Sea urchins are model non‐chordate deuterostomes, and studying the nervous system of their embryos can aid in the understanding of the universal mechanisms of neurogenesis. However, despite the long history of sea urchin embryology research, the molecular mechanisms of their neurogenesis have not been well investigated, in part because neurons appear relatively late during embryogenesis. In this study, we used the species Temnopleurus reevesii as a new sea urchin model and investigated the detail of its development and neurogenesis during early embryogenesis. We found that the embryos of T. reevesii were tolerant of high temperatures and could be cultured successfully at 15–30°C during early embryogenesis. At 30°C, the embryos developed rapidly enough that the neurons appeared at just after 24 h.
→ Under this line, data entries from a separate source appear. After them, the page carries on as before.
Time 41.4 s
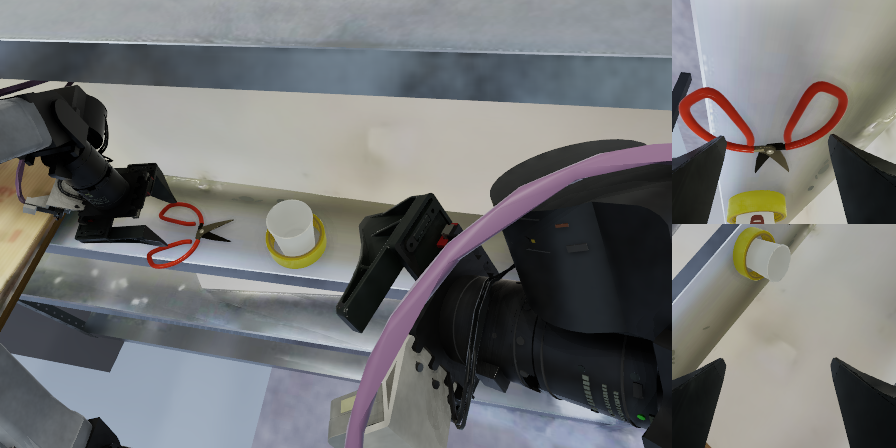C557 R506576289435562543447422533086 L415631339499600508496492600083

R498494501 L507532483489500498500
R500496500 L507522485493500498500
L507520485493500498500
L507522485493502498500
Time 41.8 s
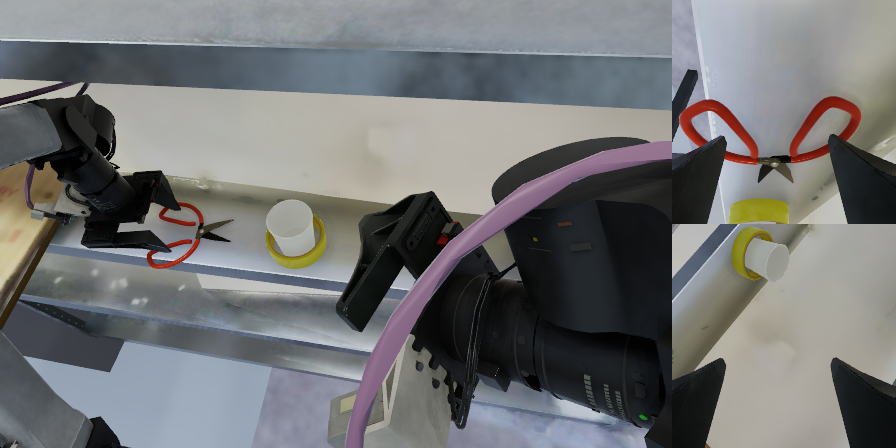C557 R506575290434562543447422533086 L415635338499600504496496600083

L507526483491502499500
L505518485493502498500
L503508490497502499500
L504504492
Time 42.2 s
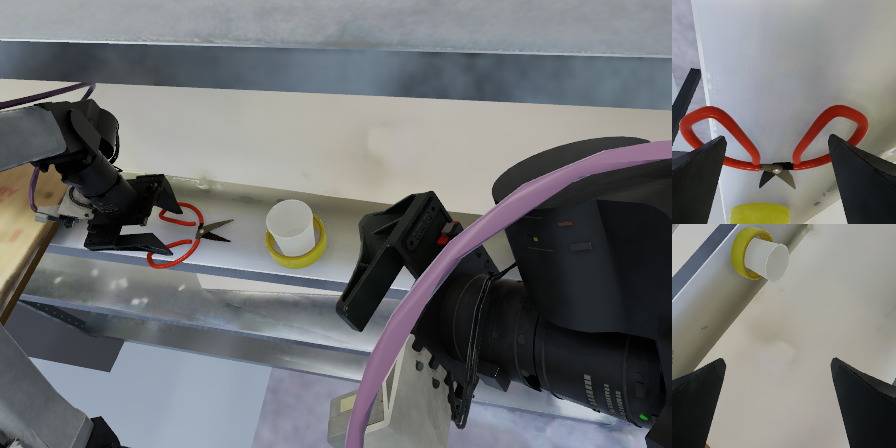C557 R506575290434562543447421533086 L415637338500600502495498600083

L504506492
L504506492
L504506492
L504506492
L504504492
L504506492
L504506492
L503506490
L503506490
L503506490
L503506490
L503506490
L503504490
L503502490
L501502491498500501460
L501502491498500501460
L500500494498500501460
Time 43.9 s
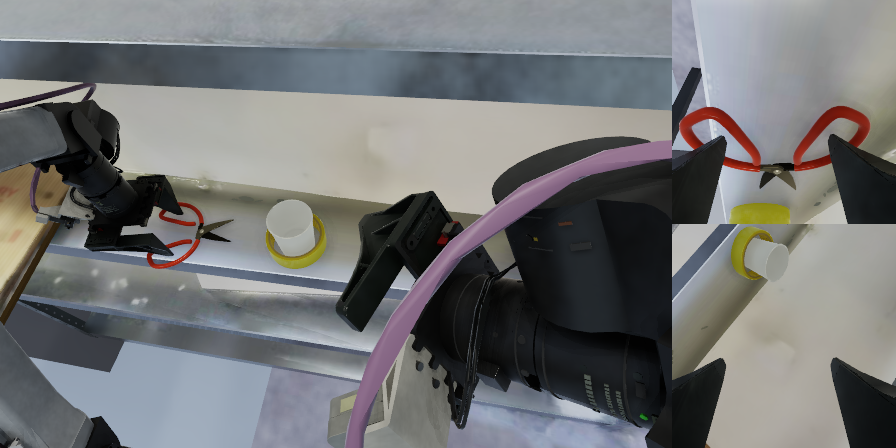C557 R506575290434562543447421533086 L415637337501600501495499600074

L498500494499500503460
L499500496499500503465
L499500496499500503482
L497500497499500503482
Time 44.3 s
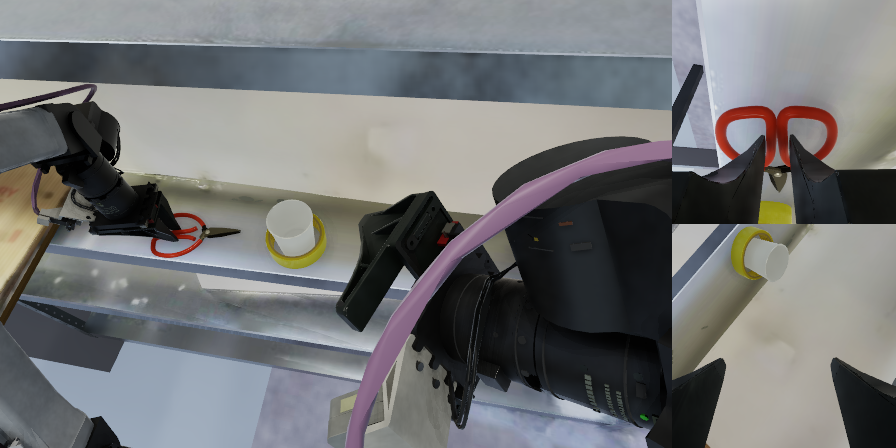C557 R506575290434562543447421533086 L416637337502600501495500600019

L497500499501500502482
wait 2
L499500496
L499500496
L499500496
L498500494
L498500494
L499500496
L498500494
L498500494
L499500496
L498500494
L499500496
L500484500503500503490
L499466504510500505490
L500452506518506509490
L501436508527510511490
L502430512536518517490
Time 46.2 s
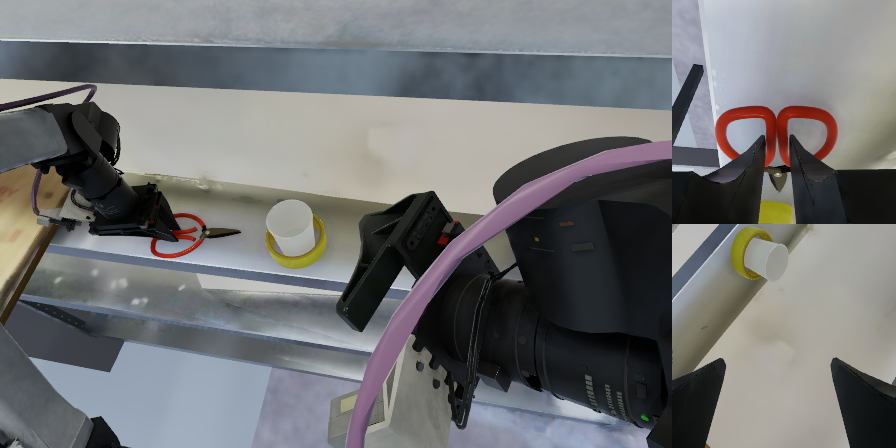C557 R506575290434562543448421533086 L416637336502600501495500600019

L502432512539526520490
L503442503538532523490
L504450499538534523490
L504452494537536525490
This is faster than the development of other model urchins, such as Hemicentrotus pulcherrimus or Strongylocentrotus purpuratus. In addition, the body of the embryo was highly transparent, allowing the details of the neural network to be easily captured by ordinary epifluorescent and confocal microscopy without any additional treatments. Because of its rapid development and high transparency during embryogenesis, T. reevesii may be a suitable sea urchin model for studying neurogenesis. Moreover, the males and females are easily distinguishable, and the style of early cleavages is intriguingly unusual, suggesting that this sea urchin might be a good candidate for addressing not only neurology but also cell and developmental biology.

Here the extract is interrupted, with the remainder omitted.